Ein Stadion mit vier Seiten

Wer sich die gravierenden Unterschiede hinsichtlich des Potenzials (nicht nur) im englischen Profifußball vergegenwärtigen möchte, kann sich den ‚Topklub‘ der 103.000-Einwohner-Stadt Oldham genauer anschauen. Dessen Fans freuen sich auf die neue Saison, weil ihr Stadion Boundary Park im Lauf der Spielzeit nach mehreren Jahren endlich wieder vier Tribünen haben wird. Der neue, derzeit in Bau befindliche North Stand wird die Kapazität der Heimstätte von Oldham Athletic um rund 2600 auf gut 13.000 Plätze erhöhen. Dazu kommen VIP- und andere Räumlichkeiten sowie ein fesches, modernes Aussehen. Über den Baufortgang können sich die Anhänger der ‚Latics‘ auf der Vereins-Homepage auf einer eigenen Unterseite informieren.

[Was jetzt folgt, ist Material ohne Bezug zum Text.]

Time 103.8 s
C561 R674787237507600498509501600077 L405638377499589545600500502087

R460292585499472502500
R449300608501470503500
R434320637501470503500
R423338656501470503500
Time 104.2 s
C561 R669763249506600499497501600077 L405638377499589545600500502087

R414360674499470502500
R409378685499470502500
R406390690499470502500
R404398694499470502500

Für Außenstehende erschließt sich die Notwendigkeit der neuen Nordtribüne nicht unmittelbar: Der Zuschauerschnitt des Drittligisten schwankt zwischen 3000 und 5000. Die Lage des Klubs (Grundlegendes dazu an anderer Stelle) in unmittelbarer Nähe zu Manchester macht es nicht leicht, außerhalb der höchsten Spielklasse neue Fans zu gewinnen. Doch den Faktor, endlich wieder ein vollständiges Stadion zu haben – nachdem zwischenzeitlich ein Neubau außerhalb der Stadt zur Diskussion stand – sollte man nicht unterschätzen. Den Fans gibt der Anblick nach langen Jahren von Niedergang und später Stagnation wieder Selbstbewusstsein zurück.

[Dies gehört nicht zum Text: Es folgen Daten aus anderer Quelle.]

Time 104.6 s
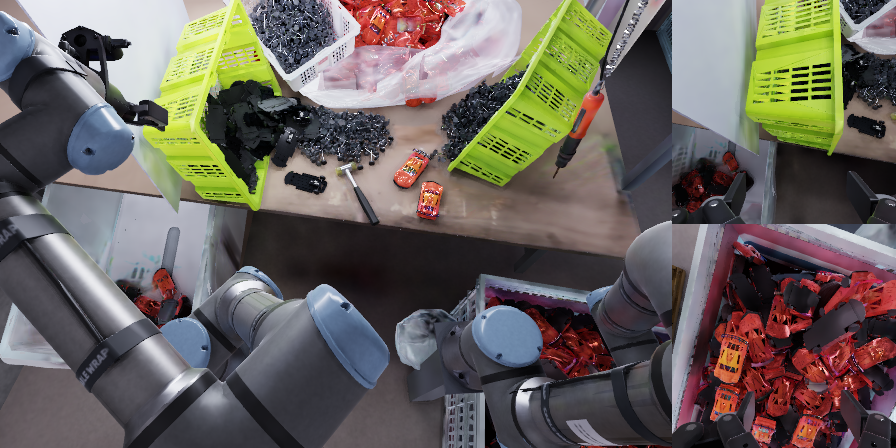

Spielerisch war schon die vergangene Saison ein Fortschritt für die Latics – obwohl sie ’nur‘ auf Platz 15 endete. Doch für einen Verein, dessen Leistungsträger sich selten auf langfristige Verträge einlassen und der daher im Grunde jede zweite Saison einen Neuaufbau starten muss, ist die Leistung unter dem 33 Jahre jungen Trainer Lee Johnson dennoch beachtlich. Oldham spielt erfrischenden offensiven Fußball und will dies auch in der kommenden Spielzeit beibehalten.

Wieder muss Johnson drei wichtige Spieler ersetzen, die es zu scheinbar ambitionierteren oder besser zahlenden Klubs gezogen hat – unter ihnen der von den Fans gewählte ‚Player of the Season‘, Mittelfeldmotor James Wesolowski. Mit dem jungen Linksverteidiger Joseph Mills vom Neu-Erstligisten Burnley, dem erfahrenen Rechtsverteidiger Brian Wilson (Colchester United) und Mittelfeldmann Mike Jones (Crawley Town) hat er die Abgänge bereits halbwegs kompensiert – nun arbeitet Johnson an der Stärkung der Offensive. Dabei setzt er auch auf die eigene Jugendarbeit: Der 18-jährige Stürmer Jordan Bove hat wie Torwart Joel Coleman seinen ersten Profivertrag unterschrieben. Ein weiteres positives Zeichen – auch wenn er sicher zu Beginn nicht im Zentrum von Johnsons Überlegungen stehen dürfte.

Jung, sympathisch und verhältnismäßig mittellos – vielleicht können die Latics mit dieser Mischung im hoffentlich bald fertigen Stadion für eine Überraschung sorgen. Allgemein wird die League One ohne die Wolves im Schafspelz – die wieder aufgestiegenen Wolverhampton Wanderers, die schon bald wieder Premier League spielen könnten – und ohne Top-Absteiger als ausgeglichener angesehen. Ob es aber gleich für einen Platz in den Play-Offs reicht?

2 Gedanken zu “Ein Stadion mit vier Seiten

  1. Ich habe mir den Stadionbesuch dort für meinen nächsten England-Aufenthalt fest vorgenommen, wenn die vierte Tribüne fertig ist. Wäre schön, wenn dieser Weg, den die Latics einschlagen, auch mal funktionieren würde.